- Local Computer Privileged Identity Management – local computer admin accounts are primary targets for hackers. EmpowerID connects to your servers and then, after evaluation, begins to control membership via RBAC and ABAC policies.
- Privileged Account Discovery and Password Rotation – privileged accounts and their passwords require special dispensation and management. Here we take a quick look at how EmpowerID does this.
- Windows Service and IIS App Pool Identities – these systems have their own sets of complexities and challenges but, once connected, EmpowerID handles these automatically.
Local Computer Privileged Identity Management
Because local computer administrator accounts effectively “own the machine”, and have full access to all local resources, including databases, they are a primary target for hackers.
This initial local admin hack then provides the springboard from which additional attacks take place.
Such access not only represents a potential audit risk for regulations (such as SOX, HIPPA, PCI-DSS, FINMA, MAS, FISMA, and NERC) but poses increased risks for your entire network and contents.
To prevent this, first, EmpowerID inventories your servers to discover, monitor, and control local users and groups, including local administrators.
EmpowerID then uses role and attribute-based access control (RBAC and ABAC) policies to:
- Control membership to the local administrators group.
- Allow for access requests through the IT Shop.
One additional function that EmpowerID offers is that all privileged identities can be assigned to policies that automate the rotation of their passwords.

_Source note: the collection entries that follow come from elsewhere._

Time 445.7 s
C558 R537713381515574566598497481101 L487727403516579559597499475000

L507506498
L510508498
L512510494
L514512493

In accordance with such policies, and across your entire connected and managed system, EmpowerID resets passwords and updates the vaulted information.
Privileged Account Discovery and Password Rotation
EmpowerID’s Computer Identity Management automatically discovers and manages local privileged accounts and groups on all your server systems, including Windows, Linux and Unix, and VMware ESXi.

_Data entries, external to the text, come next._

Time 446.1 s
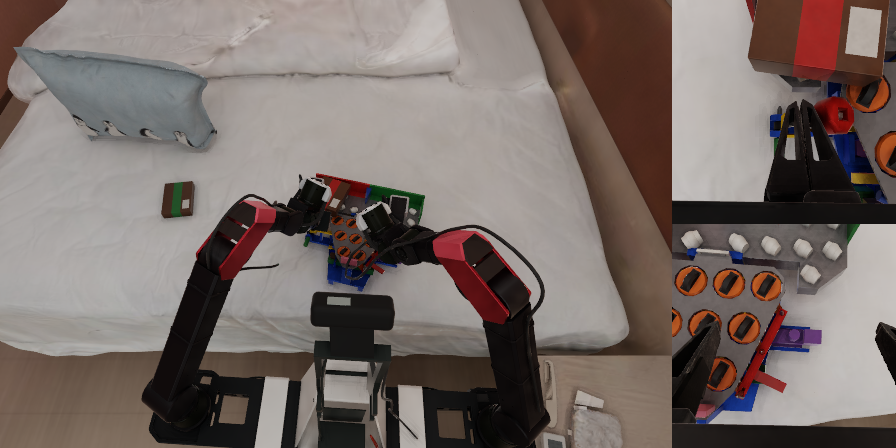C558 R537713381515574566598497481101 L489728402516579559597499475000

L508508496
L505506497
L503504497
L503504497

Once identified, these privileged identities can be recertified, assigned to owners, and managed throughout their entire lifecycle.
In the same manner as with Local Privileged Account Discovery, passwords can be set to rotate on a schedule thereby reducing the window of opportunity in which hackers can compromise a password.
Windows Service and IIS App Pool Identities
For Windows servers, EmpowerID can drill-down to a deeper level and inventory and manage the identities that are used for Windows Services and IIS Application Pools.
Typically, these identities are undermanaged and use static passwords. Not only does that raise two red flags, but this is further exacerbated by two additional challenges:
- the challenge of knowing which systems these identities are actually on
- the efforts required to update these systems following a password change.
EmpowerID handles these special identities and challenges automatically.
It does so by automating system updates each time the password is rotated. Moreover, admins can also assign vaulted privileged identities to Services and IIS App Pools through web-based workflows and set them on a rotation schedule to close this critical vulnerability.
As mentioned previously, with EmpowerID, all privileged identities can be assigned to policies that automate the rotation of their passwords.
Through its extensive network of connectors, EmpowerID can then automatically reset the passwords in your entire managed system and update vaulted information, as required.